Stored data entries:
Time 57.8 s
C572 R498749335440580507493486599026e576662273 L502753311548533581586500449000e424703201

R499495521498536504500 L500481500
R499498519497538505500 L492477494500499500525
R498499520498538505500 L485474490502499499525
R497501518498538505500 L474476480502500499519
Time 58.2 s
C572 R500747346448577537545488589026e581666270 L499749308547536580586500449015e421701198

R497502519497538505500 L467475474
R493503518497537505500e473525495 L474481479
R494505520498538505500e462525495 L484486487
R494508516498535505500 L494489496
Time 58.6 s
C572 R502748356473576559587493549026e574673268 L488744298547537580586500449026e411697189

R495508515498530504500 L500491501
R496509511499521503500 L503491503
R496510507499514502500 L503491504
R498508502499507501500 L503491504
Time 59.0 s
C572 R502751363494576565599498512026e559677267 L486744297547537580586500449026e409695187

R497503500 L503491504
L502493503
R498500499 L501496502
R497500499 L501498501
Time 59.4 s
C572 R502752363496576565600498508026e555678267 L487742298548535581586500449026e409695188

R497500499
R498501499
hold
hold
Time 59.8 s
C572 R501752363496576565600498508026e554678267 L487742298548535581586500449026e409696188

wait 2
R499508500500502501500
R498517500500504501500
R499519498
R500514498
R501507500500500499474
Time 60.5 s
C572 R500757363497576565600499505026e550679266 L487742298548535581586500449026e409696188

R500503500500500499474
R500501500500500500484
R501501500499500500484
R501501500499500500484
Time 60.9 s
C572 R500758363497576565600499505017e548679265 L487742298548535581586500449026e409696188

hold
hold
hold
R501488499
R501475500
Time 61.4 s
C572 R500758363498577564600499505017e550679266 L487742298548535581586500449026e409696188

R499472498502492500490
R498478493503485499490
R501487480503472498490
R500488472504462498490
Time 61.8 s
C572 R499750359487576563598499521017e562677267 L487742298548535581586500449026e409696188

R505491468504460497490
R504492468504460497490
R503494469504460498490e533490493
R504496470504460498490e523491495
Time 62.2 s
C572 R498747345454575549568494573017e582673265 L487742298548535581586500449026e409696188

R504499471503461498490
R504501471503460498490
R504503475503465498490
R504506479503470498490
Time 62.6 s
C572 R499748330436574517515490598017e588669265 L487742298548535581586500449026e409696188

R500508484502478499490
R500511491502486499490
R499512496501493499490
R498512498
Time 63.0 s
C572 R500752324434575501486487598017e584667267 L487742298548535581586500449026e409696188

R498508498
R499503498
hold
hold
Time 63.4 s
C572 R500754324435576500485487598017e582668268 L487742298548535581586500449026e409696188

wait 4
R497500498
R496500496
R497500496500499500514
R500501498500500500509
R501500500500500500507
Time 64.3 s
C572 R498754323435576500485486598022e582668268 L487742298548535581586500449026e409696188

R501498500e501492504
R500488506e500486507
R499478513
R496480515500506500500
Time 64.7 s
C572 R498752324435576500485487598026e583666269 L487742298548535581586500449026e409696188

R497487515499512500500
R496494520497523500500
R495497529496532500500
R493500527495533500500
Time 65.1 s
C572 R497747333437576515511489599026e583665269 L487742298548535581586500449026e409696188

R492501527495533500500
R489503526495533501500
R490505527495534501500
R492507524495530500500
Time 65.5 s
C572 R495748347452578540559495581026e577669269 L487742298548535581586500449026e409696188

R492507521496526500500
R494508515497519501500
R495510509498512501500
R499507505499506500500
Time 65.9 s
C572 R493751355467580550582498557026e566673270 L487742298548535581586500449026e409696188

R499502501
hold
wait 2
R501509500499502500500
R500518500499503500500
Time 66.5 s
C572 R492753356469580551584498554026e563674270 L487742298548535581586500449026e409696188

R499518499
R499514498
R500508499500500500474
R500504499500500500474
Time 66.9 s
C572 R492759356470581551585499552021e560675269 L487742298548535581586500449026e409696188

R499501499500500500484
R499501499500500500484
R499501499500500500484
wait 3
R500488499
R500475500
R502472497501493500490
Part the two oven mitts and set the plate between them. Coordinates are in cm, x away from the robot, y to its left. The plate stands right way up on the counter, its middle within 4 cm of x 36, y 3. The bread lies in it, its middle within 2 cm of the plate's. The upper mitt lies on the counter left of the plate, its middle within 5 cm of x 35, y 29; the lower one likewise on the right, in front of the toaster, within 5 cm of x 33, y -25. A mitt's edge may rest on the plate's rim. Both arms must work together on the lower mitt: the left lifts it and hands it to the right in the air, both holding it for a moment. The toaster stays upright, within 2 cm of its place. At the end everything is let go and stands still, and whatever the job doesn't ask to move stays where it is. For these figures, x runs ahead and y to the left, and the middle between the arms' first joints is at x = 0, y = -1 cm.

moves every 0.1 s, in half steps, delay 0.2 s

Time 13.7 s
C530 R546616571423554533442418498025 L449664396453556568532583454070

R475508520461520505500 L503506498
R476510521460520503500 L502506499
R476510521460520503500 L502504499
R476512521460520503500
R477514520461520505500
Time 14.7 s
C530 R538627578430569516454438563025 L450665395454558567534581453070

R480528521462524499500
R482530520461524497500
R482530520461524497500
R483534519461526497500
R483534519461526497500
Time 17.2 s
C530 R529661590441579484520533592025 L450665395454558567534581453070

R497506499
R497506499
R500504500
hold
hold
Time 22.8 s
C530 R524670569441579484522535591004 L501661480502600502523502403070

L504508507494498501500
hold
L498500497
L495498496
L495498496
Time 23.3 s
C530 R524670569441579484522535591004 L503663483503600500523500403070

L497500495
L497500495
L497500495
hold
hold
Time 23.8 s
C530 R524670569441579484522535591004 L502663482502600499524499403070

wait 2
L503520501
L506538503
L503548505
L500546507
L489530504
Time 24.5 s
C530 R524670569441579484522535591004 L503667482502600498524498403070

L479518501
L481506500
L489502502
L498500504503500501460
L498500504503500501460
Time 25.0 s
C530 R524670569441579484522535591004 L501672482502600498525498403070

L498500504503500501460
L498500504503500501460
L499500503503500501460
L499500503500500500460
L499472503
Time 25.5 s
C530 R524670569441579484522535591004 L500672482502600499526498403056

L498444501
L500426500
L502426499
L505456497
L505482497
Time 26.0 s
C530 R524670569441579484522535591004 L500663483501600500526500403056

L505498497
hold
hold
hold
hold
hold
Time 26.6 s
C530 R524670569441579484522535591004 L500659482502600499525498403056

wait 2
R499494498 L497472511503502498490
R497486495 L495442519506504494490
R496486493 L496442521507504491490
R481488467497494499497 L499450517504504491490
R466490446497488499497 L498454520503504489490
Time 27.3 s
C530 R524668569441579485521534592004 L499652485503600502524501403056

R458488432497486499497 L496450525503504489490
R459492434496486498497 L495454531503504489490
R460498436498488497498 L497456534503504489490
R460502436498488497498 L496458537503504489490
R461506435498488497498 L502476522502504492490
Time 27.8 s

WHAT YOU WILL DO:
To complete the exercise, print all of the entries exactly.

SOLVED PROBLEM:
Time 57.8 s
C572 R498749335440580507493486599026e576662273 L502753311548533581586500449000e424703201

R499495521498536504500 L500481500
R499498519497538505500 L492477494500499500525
R498499520498538505500 L485474490502499499525
R497501518498538505500 L474476480502500499519
Time 58.2 s
C572 R500747346448577537545488589026e581666270 L499749308547536580586500449015e421701198

R497502519497538505500 L467475474
R493503518497537505500e473525495 L474481479
R494505520498538505500e462525495 L484486487
R494508516498535505500 L494489496
Time 58.6 s
C572 R502748356473576559587493549026e574673268 L488744298547537580586500449026e411697189

R495508515498530504500 L500491501
R496509511499521503500 L503491503
R496510507499514502500 L503491504
R498508502499507501500 L503491504
Time 59.0 s
C572 R502751363494576565599498512026e559677267 L486744297547537580586500449026e409695187

R497503500 L503491504
L502493503
R498500499 L501496502
R497500499 L501498501
Time 59.4 s
C572 R502752363496576565600498508026e555678267 L487742298548535581586500449026e409695188

R497500499
R498501499
hold
hold
Time 59.8 s
C572 R501752363496576565600498508026e554678267 L487742298548535581586500449026e409696188

wait 2
R499508500500502501500
R498517500500504501500
R499519498
R500514498
R501507500500500499474
Time 60.5 s
C572 R500757363497576565600499505026e550679266 L487742298548535581586500449026e409696188

R500503500500500499474
R500501500500500500484
R501501500499500500484
R501501500499500500484
Time 60.9 s
C572 R500758363497576565600499505017e548679265 L487742298548535581586500449026e409696188

hold
hold
hold
R501488499
R501475500
Time 61.4 s
C572 R500758363498577564600499505017e550679266 L487742298548535581586500449026e409696188

R499472498502492500490
R498478493503485499490
R501487480503472498490
R500488472504462498490
Time 61.8 s
C572 R499750359487576563598499521017e562677267 L487742298548535581586500449026e409696188

R505491468504460497490
R504492468504460497490
R503494469504460498490e533490493
R504496470504460498490e523491495
Time 62.2 s
C572 R498747345454575549568494573017e582673265 L487742298548535581586500449026e409696188

R504499471503461498490
R504501471503460498490
R504503475503465498490
R504506479503470498490
Time 62.6 s
C572 R499748330436574517515490598017e588669265 L487742298548535581586500449026e409696188

R500508484502478499490
R500511491502486499490
R499512496501493499490
R498512498
Time 63.0 s
C572 R500752324434575501486487598017e584667267 L487742298548535581586500449026e409696188

R498508498
R499503498
hold
hold
Time 63.4 s
C572 R500754324435576500485487598017e582668268 L487742298548535581586500449026e409696188

wait 4
R497500498
R496500496
R497500496500499500514
R500501498500500500509
R501500500500500500507
Time 64.3 s
C572 R498754323435576500485486598022e582668268 L487742298548535581586500449026e409696188

R501498500e501492504
R500488506e500486507
R499478513
R496480515500506500500
Time 64.7 s
C572 R498752324435576500485487598026e583666269 L487742298548535581586500449026e409696188

R497487515499512500500
R496494520497523500500
R495497529496532500500
R493500527495533500500
Time 65.1 s
C572 R497747333437576515511489599026e583665269 L487742298548535581586500449026e409696188

R492501527495533500500
R489503526495533501500
R490505527495534501500
R492507524495530500500
Time 65.5 s
C572 R495748347452578540559495581026e577669269 L487742298548535581586500449026e409696188

R492507521496526500500
R494508515497519501500
R495510509498512501500
R499507505499506500500
Time 65.9 s
C572 R493751355467580550582498557026e566673270 L487742298548535581586500449026e409696188

R499502501
hold
wait 2
R501509500499502500500
R500518500499503500500
Time 66.5 s
C572 R492753356469580551584498554026e563674270 L487742298548535581586500449026e409696188

R499518499
R499514498
R500508499500500500474
R500504499500500500474
Time 66.9 s
C572 R492759356470581551585499552021e560675269 L487742298548535581586500449026e409696188

R499501499500500500484
R499501499500500500484
R499501499500500500484
wait 3
R500488499
R500475500
R502472497501493500490
Part the two oven mitts and set the plate between them. Coordinates are in cm, x away from the robot, y to its left. The plate stands right way up on the counter, its middle within 4 cm of x 36, y 3. The bread lies in it, its middle within 2 cm of the plate's. The upper mitt lies on the counter left of the plate, its middle within 5 cm of x 35, y 29; the lower one likewise on the right, in front of the toaster, within 5 cm of x 33, y -25. A mitt's edge may rest on the plate's rim. Both arms must work together on the lower mitt: the left lifts it and hands it to the right in the air, both holding it for a moment. The toaster stays upright, within 2 cm of its place. At the end everything is let go and stands still, and whatever the job doesn't ask to move stays where it is. For these figures, x runs ahead and y to the left, and the middle between the arms' first joints is at x = 0, y = -1 cm.

moves every 0.1 s, in half steps, delay 0.2 s

Time 13.7 s
C530 R546616571423554533442418498025 L449664396453556568532583454070

R475508520461520505500 L503506498
R476510521460520503500 L502506499
R476510521460520503500 L502504499
R476512521460520503500
R477514520461520505500
Time 14.7 s
C530 R538627578430569516454438563025 L450665395454558567534581453070

R480528521462524499500
R482530520461524497500
R482530520461524497500
R483534519461526497500
R483534519461526497500
Time 17.2 s
C530 R529661590441579484520533592025 L450665395454558567534581453070

R497506499
R497506499
R500504500
hold
hold
Time 22.8 s
C530 R524670569441579484522535591004 L501661480502600502523502403070

L504508507494498501500
hold
L498500497
L495498496
L495498496
Time 23.3 s
C530 R524670569441579484522535591004 L503663483503600500523500403070

L497500495
L497500495
L497500495
hold
hold
Time 23.8 s
C530 R524670569441579484522535591004 L502663482502600499524499403070

wait 2
L503520501
L506538503
L503548505
L500546507
L489530504
Time 24.5 s
C530 R524670569441579484522535591004 L503667482502600498524498403070

L479518501
L481506500
L489502502
L498500504503500501460
L498500504503500501460
Time 25.0 s
C530 R524670569441579484522535591004 L501672482502600498525498403070

L498500504503500501460
L498500504503500501460
L499500503503500501460
L499500503500500500460
L499472503
Time 25.5 s
C530 R524670569441579484522535591004 L500672482502600499526498403056

L498444501
L500426500
L502426499
L505456497
L505482497
Time 26.0 s
C530 R524670569441579484522535591004 L500663483501600500526500403056

L505498497
hold
hold
hold
hold
hold
Time 26.6 s
C530 R524670569441579484522535591004 L500659482502600499525498403056

wait 2
R499494498 L497472511503502498490
R497486495 L495442519506504494490
R496486493 L496442521507504491490
R481488467497494499497 L499450517504504491490
R466490446497488499497 L498454520503504489490
Time 27.3 s
C530 R524668569441579485521534592004 L499652485503600502524501403056

R458488432497486499497 L496450525503504489490
R459492434496486498497 L495454531503504489490
R460498436498488497498 L497456534503504489490
R460502436498488497498 L496458537503504489490
R461506435498488497498 L502476522502504492490
Time 27.8 s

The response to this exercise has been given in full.